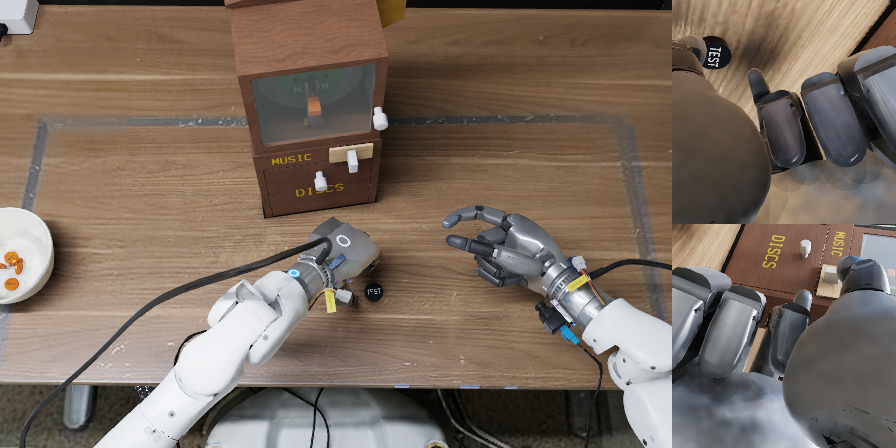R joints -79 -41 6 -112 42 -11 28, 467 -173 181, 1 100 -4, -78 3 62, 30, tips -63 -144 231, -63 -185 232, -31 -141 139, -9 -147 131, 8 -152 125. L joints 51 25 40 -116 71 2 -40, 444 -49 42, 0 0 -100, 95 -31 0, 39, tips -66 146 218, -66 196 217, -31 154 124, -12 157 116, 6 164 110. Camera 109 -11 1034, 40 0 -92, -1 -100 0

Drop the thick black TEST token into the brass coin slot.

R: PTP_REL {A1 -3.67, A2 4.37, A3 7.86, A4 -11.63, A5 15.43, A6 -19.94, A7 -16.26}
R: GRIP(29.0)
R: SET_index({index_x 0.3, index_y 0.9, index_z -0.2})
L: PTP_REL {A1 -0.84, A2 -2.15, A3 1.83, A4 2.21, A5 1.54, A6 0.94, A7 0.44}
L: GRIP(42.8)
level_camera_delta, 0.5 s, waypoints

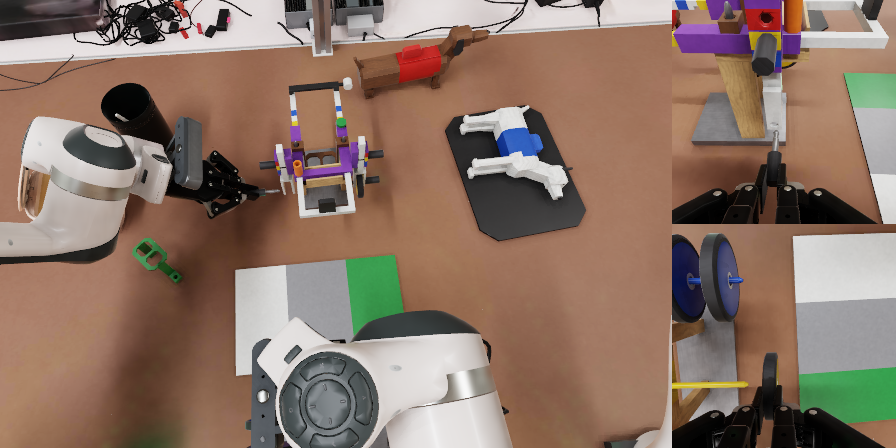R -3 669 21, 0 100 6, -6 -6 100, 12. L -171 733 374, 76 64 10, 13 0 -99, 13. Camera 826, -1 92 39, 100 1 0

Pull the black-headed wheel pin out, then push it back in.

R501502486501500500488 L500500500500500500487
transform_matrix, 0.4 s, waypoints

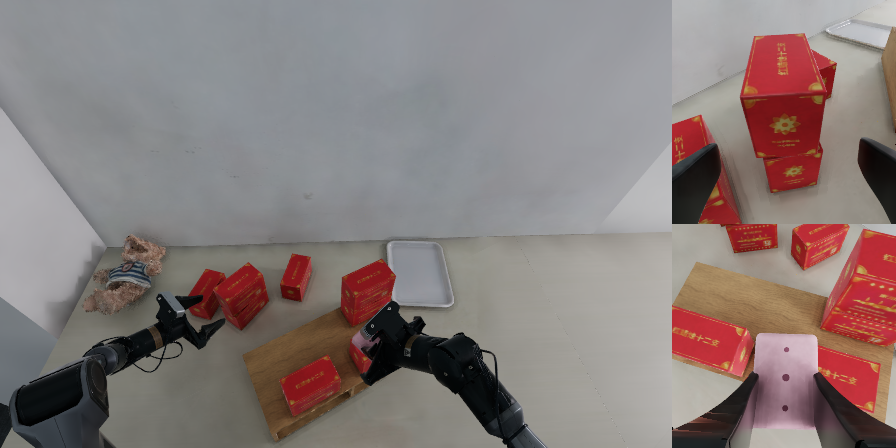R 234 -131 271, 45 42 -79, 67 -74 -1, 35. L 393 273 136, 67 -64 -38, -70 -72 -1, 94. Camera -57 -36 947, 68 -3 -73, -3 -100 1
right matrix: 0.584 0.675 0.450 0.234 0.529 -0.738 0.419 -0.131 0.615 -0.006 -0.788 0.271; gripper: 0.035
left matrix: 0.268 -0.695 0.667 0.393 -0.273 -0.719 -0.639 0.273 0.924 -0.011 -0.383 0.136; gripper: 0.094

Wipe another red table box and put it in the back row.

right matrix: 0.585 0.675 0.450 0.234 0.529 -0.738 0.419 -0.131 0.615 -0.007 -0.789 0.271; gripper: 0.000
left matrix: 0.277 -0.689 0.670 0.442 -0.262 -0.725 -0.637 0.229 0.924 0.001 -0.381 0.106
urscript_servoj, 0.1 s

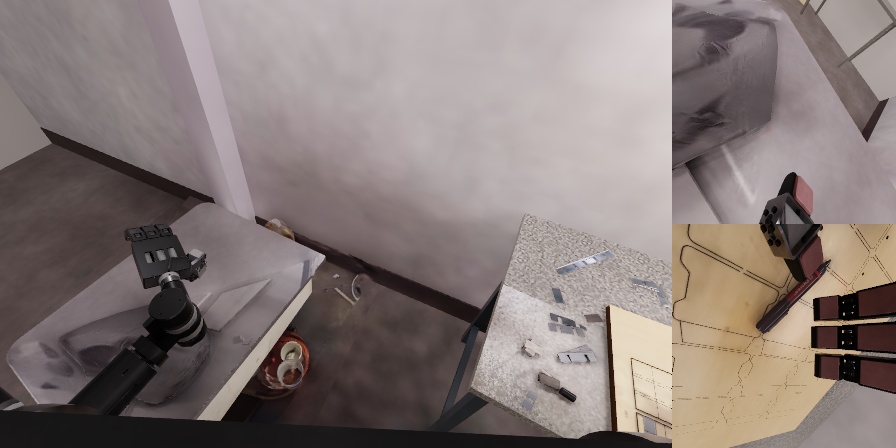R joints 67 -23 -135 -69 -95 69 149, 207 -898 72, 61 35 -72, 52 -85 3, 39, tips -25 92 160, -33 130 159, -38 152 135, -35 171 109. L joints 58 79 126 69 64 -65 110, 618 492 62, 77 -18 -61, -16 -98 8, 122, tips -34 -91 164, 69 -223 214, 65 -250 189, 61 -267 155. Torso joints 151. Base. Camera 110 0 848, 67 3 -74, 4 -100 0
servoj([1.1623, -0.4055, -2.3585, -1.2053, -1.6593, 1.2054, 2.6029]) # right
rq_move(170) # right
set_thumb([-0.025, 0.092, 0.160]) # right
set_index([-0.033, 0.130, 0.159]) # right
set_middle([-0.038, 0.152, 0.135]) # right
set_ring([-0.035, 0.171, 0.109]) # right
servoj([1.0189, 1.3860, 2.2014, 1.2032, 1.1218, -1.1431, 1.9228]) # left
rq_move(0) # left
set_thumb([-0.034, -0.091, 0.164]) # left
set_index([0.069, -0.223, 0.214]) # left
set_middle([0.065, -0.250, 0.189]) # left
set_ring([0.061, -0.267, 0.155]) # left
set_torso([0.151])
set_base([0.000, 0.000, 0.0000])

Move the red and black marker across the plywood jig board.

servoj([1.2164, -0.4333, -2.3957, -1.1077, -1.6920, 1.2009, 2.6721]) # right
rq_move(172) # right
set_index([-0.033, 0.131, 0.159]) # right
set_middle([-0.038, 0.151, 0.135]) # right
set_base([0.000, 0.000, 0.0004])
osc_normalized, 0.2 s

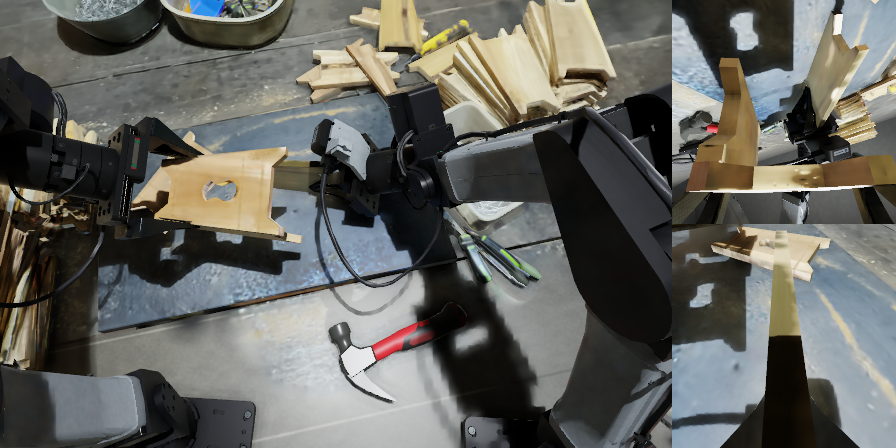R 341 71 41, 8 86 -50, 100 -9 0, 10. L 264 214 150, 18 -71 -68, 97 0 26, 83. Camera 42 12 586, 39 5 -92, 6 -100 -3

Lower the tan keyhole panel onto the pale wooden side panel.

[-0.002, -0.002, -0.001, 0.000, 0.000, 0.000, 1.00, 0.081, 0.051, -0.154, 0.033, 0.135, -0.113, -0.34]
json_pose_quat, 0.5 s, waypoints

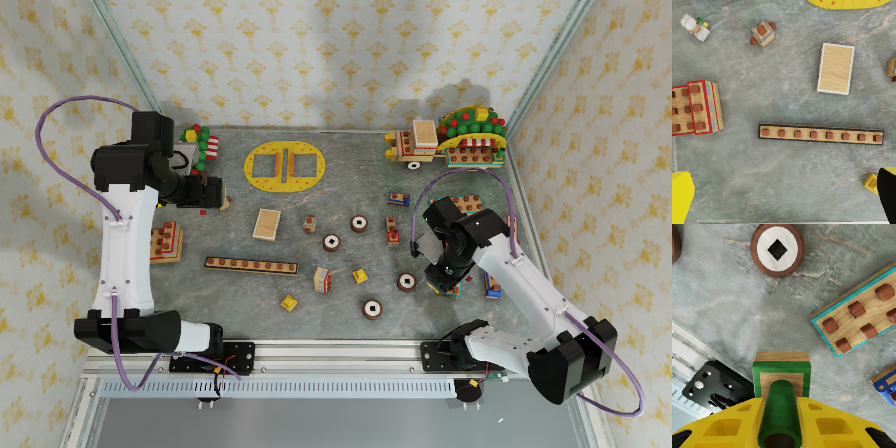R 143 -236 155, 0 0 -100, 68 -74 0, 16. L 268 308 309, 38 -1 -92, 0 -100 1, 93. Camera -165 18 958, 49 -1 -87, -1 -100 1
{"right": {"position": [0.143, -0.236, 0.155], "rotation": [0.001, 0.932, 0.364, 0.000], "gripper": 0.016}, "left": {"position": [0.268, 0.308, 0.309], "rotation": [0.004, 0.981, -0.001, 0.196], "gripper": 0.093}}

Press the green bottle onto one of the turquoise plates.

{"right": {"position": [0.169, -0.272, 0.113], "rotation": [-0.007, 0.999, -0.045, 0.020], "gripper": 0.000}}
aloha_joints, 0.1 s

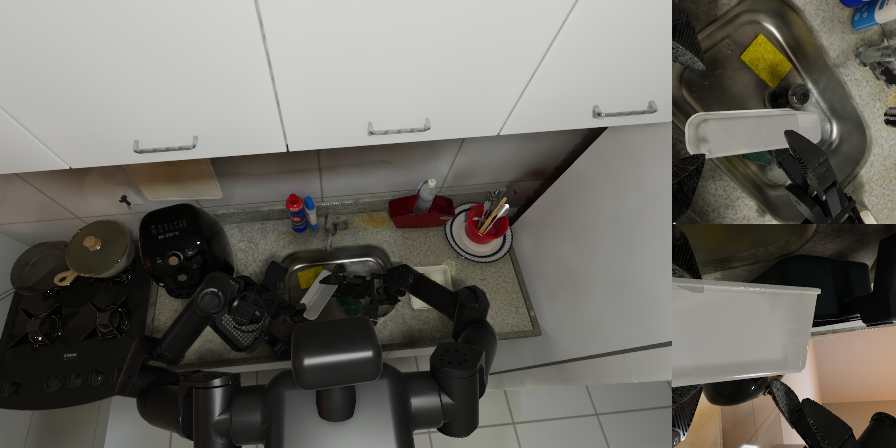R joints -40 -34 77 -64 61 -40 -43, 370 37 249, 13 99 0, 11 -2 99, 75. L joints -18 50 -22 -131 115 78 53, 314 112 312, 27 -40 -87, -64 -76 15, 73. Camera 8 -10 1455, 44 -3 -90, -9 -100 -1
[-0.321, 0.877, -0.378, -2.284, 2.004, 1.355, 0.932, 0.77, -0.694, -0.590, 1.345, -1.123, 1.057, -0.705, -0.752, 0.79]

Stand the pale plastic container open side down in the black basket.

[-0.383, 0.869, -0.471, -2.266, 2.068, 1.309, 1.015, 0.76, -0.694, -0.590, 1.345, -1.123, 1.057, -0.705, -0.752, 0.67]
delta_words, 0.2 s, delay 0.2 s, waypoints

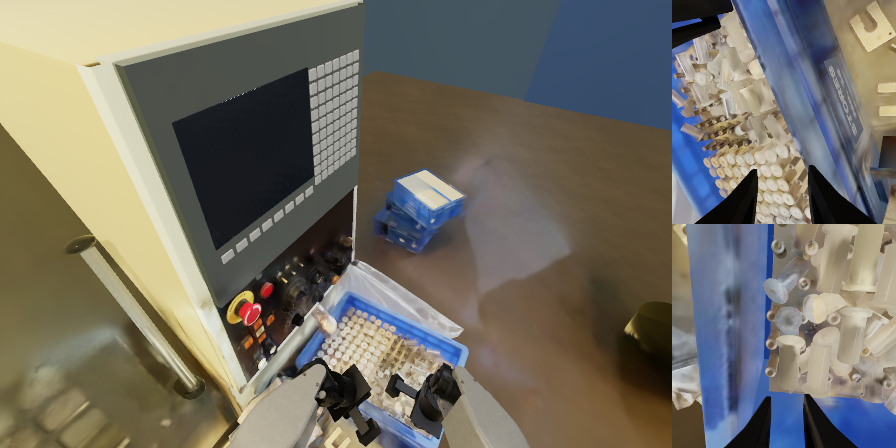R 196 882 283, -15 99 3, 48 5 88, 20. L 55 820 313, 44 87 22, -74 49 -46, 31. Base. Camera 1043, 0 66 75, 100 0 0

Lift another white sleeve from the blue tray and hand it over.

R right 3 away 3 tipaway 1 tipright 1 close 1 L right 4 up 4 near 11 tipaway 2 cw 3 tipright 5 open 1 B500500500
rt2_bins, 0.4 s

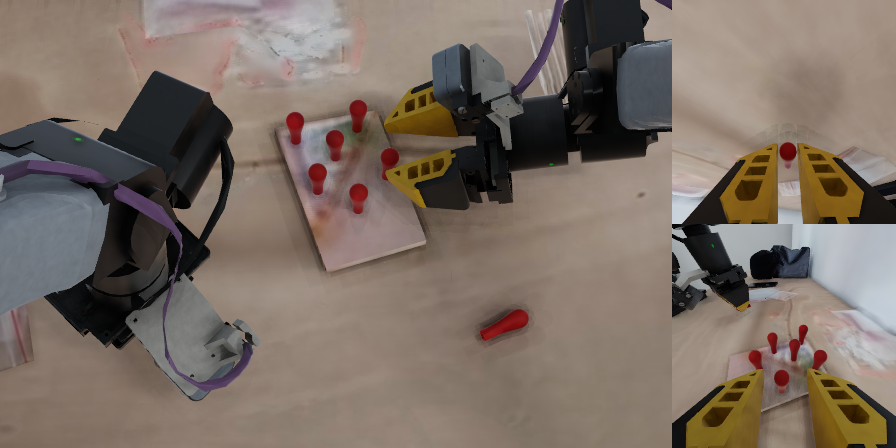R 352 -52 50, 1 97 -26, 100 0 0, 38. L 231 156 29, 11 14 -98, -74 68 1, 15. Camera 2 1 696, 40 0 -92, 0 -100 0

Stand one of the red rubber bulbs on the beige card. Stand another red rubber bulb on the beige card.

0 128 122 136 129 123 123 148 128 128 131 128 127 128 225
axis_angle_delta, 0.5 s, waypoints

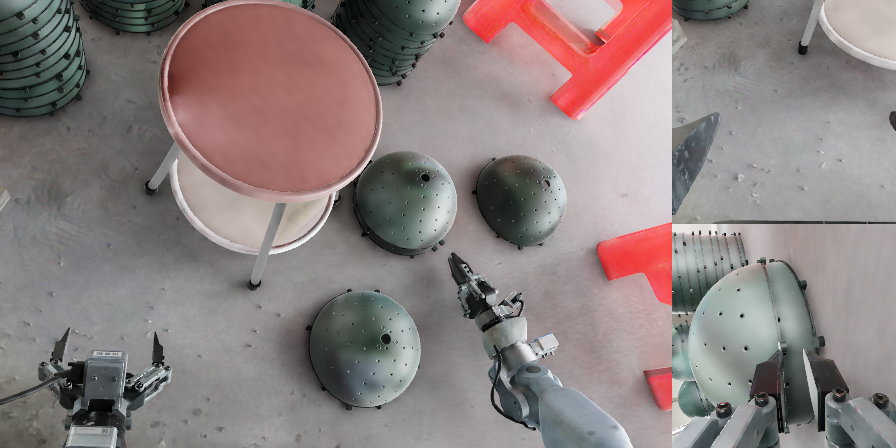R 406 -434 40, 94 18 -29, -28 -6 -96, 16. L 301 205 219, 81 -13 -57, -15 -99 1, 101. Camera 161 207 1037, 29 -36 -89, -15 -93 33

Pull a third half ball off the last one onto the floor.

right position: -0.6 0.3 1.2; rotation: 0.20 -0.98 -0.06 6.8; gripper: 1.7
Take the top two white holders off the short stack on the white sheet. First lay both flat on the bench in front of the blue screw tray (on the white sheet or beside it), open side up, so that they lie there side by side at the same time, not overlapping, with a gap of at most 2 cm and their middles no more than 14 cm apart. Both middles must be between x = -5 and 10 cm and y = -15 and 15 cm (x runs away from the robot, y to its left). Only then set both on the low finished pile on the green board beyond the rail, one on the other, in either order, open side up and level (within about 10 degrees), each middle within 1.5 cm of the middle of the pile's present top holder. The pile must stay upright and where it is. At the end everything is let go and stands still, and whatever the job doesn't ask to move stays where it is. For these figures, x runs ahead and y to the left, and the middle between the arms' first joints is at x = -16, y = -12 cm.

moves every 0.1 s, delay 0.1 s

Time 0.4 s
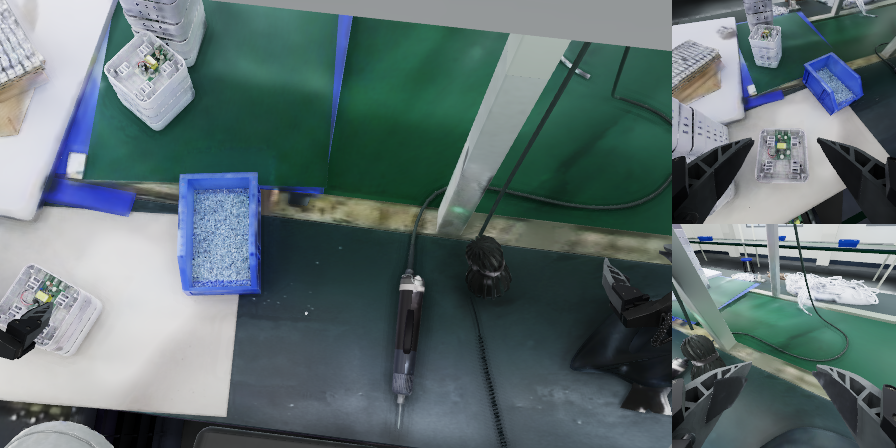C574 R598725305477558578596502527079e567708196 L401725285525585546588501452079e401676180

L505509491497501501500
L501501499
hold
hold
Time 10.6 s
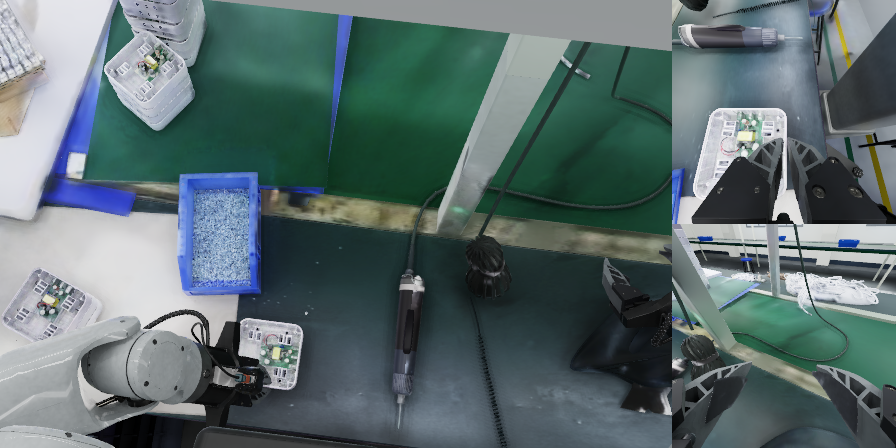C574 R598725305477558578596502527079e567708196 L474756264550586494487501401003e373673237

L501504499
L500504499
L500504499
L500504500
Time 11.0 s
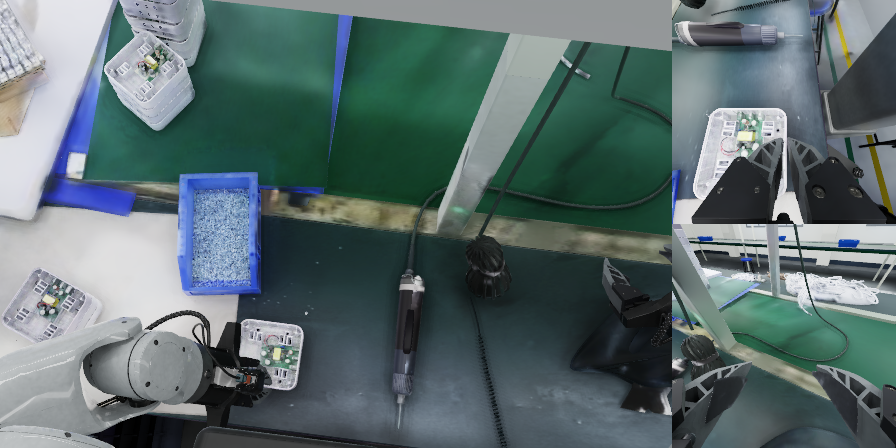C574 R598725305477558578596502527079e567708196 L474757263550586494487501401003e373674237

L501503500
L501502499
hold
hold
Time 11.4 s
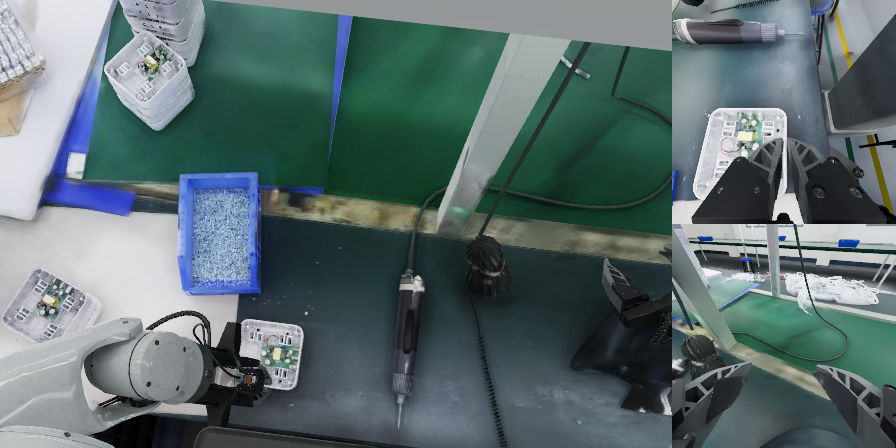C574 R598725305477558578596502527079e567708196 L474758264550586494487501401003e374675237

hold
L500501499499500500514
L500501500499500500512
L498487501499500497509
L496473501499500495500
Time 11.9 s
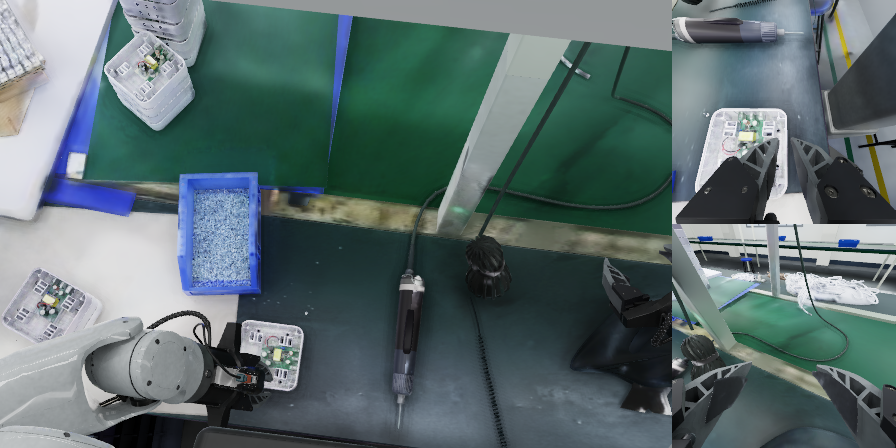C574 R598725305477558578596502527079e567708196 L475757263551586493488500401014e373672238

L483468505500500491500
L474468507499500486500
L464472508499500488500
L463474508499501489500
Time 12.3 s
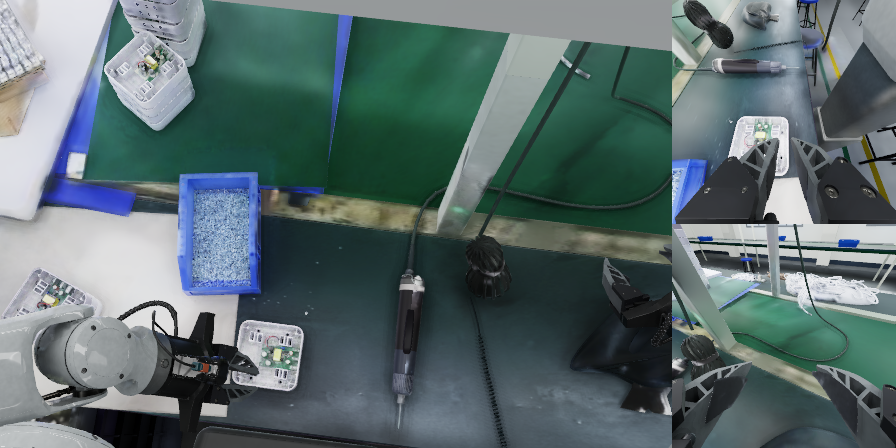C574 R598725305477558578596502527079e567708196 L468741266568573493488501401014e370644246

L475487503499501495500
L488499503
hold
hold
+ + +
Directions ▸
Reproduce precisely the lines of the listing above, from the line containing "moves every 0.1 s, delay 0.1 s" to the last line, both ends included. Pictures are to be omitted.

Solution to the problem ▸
moves every 0.1 s, delay 0.1 s

Time 0.4 s
C574 R598725305477558578596502527079e567708196 L401725285525585546588501452079e401676180

L505509491497501501500
L501501499
hold
hold
Time 10.6 s
C574 R598725305477558578596502527079e567708196 L474756264550586494487501401003e373673237

L501504499
L500504499
L500504499
L500504500
Time 11.0 s
C574 R598725305477558578596502527079e567708196 L474757263550586494487501401003e373674237

L501503500
L501502499
hold
hold
Time 11.4 s
C574 R598725305477558578596502527079e567708196 L474758264550586494487501401003e374675237

hold
L500501499499500500514
L500501500499500500512
L498487501499500497509
L496473501499500495500
Time 11.9 s
C574 R598725305477558578596502527079e567708196 L475757263551586493488500401014e373672238

L483468505500500491500
L474468507499500486500
L464472508499500488500
L463474508499501489500
Time 12.3 s
C574 R598725305477558578596502527079e567708196 L468741266568573493488501401014e370644246

L475487503499501495500
L488499503
hold
hold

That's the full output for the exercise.